Covalent Attachment of Antibiotics to Bone Allograft

Date of Award


Degree Type


Degree Name

Master of Science (MS)

First Advisor

Christopher Adams, PhD

Second Advisor

Denah Appelt, PhD

Third Advisor

Dawn Shell, PhD

Fourth Advisor

Marcus Bell, PhD


The prevalence of joint replacement surgery is steadily rising, and rising with it is the risk of peri-prosthetic infection (PPI). PPI poses a significant risk to the patient and is a huge economic burden on the healthcare system. As the materials used in joint replacement can serve as a nidus of infection, we have pursued the strategy of tethering antibiotics to these materials in the hopes of creating an environment inhospitable to infectious organisms. The current study addresses the problem of creating broad-spectrum coverage on the surface of allograft bone for use in joint replacement. To achieve broad-spectrum coverage, we covalently tethered two antibiotics, vancomycin and tetracycline, to our model surface, morselized rat bone. The antibiotic-tethered bone was challenged by gram-positive S. aureus and gram-negative E. coli. Immunofluorescence indicated covalent tethering of vancomycin and tetracycline individually and in concert as a 50%vancomyin/50%tetracycline ratio.
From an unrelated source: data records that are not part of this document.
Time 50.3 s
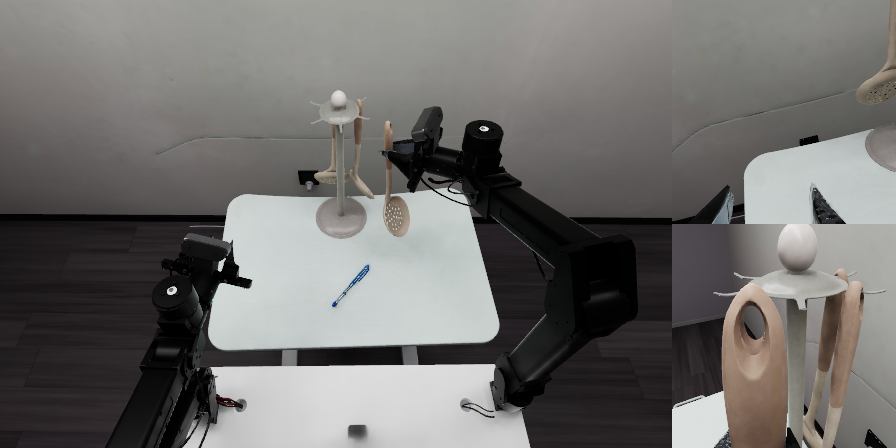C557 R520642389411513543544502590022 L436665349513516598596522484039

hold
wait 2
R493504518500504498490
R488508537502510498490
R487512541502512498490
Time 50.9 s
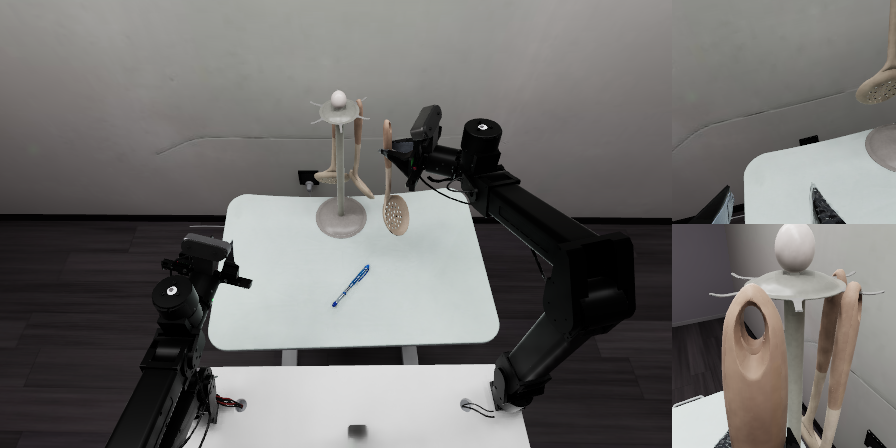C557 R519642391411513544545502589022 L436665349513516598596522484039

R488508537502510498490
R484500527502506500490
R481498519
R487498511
Colony counting and a bacterial LIVE/DEAD assay indicated that vancomycin-tethered morselized rat bone shows a trend towards the prevention of surface colonization of gram-positive S. aureus and to a lesser extent, gram-negative E. coli. Tetracycline-tethered bone and the combination of vancomycin and tetracycline tethered to bone showed significant reduction of surface colonization of both bacterial species. The morselized rat bone with a combination of antibiotics prevented nearly all colonization of S. aureus, the most prevalent causative organism of PPI. Clinically, the results of this study suggest an effective method of preventing bacterial colonization on an allograft bone surface, which could significantly reduce the risk of PPI following its surgical use.